AlpinDale commented 10 months ago

Does it display another error when you kill the server with Ctrl + C?

ycros commented 10 months ago

No idea, but it still seemed somewhat functional. I sort of just killed the entire runpod after that.

AlpinDale commented 10 months ago

The most likely cause for that error is a COOM error, so you may need to lower your number of threads.

ycros commented 9 months ago

I dunno, I tried again - this time instead of an fp16 with an AWQ 32g quant of mixtral (like 26gb on disk) on 2 A6000s (48GB vram each). I did, in a separate execution, on a separate server, push it far until it OOM'd and I clearly saw those CUDA OOM errors. I don't see any such messages in this case.

This time I kept it only to 1 thread in the horde client, I tried both gmu 0.98 and 0.8 - though I frankly have no idea how I should be tuning these values.

My cmd line: python -m aphrodite.endpoints.kobold.api_server --host 0.0.0.0 --served-model-name BagelMIsteryTour-v2-8x7B --model ~/ycros/BagelMIsteryTour-v2-8x7B-AWQ --max-length 1024 -tp 2 -gmu 0.8 --quantization awq --kv-cache-dtype fp8

I'm on a39eeb7188d8bc91a43712435b27ad9e4c2b98d1 running from source.
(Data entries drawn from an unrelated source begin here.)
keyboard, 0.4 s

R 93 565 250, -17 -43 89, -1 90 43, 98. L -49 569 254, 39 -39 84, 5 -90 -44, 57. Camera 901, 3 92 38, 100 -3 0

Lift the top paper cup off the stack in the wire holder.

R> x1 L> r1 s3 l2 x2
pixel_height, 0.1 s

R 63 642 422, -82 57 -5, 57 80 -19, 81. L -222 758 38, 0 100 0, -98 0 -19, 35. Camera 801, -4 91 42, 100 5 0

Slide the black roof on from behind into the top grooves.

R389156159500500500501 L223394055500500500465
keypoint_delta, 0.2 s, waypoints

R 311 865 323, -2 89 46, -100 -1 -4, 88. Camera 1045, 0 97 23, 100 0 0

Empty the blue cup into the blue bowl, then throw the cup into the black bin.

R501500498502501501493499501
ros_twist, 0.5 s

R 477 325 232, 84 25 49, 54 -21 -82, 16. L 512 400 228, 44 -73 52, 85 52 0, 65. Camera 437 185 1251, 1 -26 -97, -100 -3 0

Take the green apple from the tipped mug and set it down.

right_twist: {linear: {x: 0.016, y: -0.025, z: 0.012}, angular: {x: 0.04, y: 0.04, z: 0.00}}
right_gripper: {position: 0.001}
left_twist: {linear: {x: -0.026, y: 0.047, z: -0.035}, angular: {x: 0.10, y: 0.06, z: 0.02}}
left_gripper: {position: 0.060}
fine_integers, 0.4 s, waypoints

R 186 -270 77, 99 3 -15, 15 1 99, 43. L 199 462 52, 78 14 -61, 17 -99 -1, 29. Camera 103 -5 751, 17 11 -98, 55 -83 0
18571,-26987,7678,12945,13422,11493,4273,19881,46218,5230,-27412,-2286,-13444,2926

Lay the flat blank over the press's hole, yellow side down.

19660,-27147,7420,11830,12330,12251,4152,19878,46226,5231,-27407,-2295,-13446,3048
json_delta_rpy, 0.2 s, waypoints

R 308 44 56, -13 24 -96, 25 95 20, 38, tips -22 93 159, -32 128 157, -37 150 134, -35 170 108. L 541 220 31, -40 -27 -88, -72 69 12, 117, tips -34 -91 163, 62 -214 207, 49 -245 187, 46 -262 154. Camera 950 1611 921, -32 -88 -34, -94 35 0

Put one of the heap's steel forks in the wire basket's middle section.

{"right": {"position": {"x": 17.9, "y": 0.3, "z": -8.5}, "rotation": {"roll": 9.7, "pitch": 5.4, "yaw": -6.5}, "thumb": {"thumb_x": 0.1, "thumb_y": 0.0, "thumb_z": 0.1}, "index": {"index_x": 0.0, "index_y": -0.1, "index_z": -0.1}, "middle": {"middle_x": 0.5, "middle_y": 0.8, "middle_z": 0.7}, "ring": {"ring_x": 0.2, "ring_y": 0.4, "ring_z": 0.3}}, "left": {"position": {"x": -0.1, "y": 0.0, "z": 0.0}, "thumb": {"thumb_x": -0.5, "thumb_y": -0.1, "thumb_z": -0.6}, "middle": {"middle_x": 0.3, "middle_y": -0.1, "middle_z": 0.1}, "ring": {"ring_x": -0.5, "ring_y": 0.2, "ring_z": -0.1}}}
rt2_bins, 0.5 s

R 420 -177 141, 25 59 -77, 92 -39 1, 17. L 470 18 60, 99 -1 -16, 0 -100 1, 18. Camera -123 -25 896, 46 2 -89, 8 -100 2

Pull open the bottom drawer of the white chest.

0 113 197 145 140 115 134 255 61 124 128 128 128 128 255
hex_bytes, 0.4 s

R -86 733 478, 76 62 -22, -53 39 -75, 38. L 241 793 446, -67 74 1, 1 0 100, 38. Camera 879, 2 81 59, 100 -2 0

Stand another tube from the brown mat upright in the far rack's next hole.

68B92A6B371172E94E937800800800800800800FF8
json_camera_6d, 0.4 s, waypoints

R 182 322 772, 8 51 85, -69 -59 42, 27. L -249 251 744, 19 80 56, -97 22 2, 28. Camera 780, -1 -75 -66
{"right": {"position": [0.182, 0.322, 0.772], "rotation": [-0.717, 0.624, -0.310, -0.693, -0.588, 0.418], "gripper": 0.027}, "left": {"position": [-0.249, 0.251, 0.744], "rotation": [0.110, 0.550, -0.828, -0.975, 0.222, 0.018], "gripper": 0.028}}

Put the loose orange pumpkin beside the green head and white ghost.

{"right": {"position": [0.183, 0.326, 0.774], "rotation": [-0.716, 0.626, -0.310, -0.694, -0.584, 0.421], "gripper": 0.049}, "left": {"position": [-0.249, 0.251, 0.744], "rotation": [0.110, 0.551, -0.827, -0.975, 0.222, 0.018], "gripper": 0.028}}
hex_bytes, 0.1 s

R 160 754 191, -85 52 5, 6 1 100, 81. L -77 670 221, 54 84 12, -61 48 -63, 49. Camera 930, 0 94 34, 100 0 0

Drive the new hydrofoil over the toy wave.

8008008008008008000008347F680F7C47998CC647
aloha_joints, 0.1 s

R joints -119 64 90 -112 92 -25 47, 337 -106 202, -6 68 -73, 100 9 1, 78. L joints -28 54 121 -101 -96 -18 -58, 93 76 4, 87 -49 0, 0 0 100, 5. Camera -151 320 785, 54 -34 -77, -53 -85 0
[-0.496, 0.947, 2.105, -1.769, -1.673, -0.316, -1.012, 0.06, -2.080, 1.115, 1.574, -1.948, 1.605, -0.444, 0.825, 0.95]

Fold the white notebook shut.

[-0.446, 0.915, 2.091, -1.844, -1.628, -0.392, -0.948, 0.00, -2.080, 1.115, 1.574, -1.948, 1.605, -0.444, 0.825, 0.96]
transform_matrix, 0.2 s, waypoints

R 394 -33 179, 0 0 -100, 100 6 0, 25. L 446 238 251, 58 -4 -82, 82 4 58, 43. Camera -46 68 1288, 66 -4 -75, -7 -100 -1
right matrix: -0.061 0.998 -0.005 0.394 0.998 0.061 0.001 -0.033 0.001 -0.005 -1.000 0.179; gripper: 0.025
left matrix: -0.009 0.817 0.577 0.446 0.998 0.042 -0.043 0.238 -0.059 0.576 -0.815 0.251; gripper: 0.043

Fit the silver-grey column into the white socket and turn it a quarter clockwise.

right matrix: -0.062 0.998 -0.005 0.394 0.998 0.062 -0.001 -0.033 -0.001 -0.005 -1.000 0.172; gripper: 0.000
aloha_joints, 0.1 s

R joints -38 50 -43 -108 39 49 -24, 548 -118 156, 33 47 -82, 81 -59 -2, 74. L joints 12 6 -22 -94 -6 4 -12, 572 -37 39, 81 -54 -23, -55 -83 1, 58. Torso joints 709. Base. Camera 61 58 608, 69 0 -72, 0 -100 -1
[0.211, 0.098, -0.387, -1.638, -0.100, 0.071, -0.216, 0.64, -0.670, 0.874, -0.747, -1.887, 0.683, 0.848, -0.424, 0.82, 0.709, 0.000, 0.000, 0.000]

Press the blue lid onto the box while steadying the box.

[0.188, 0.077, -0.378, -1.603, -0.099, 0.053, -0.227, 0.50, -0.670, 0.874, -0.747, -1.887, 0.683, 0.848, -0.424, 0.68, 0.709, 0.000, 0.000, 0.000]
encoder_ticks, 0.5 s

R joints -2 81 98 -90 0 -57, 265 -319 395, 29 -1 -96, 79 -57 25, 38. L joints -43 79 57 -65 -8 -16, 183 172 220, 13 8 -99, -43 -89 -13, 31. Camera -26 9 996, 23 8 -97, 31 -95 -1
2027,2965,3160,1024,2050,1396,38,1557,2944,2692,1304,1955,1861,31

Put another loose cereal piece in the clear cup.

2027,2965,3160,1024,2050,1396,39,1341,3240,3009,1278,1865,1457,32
The failed requests as reported by horde are all these:

Something went wrong when processing request. Please check your trace.log file for the full stack trace. Payload: {'prompt': 'PROMPT REDACTED', 'n': 1, 'max_context_length': 2048, 'max_length': 64, 'rep_pen': 1.1, 'rep_pen_range': 1024,
'rep_pen_slope': 0.7, 'temperature': 0.9, 'tfs': 1.0, 'top_a': 0.0, 'top_k': 0, 'top_p': 0.9, 'typical': 1.0, 'sampler_order': [6, 0, 1, 2, 3, 4, 5], 'use_default_badwordsids': True, 'stop_sequence': [], 'min_p': 0.0, 'dynatemp_range': 0.0,
'dynatemp_exponent': 1.0, 'quiet': True, 'request_type': 'text2text', 'model': 'aphrodite/BagelMIsteryTour-v2-8x7B'}

When I stop it:

^CINFO:     Shutting down
INFO:     Waiting for application shutdown.
INFO:     Application shutdown complete.
INFO:     Finished server process [7657]
(RayWorker pid=9414) INFO 01-21 10:22:17 model_runner.py:459] Graph capturing finished in 35 secs.
(RayWorker pid=9414) [W CUDAGraph.cpp:145] Warning: Waiting for pending NCCL work to finish before starting graph capture. (function operator())
root@d38248ce23ec:~#

Here's the log from the terminal as far as my tmux buffer went: aphro-log.txt

Does it log anywhere else I should be looking at before I shut this pod down? Is there anything else you'd like me to try to debug this? (I will probably shut the pod down in say, 12 hours)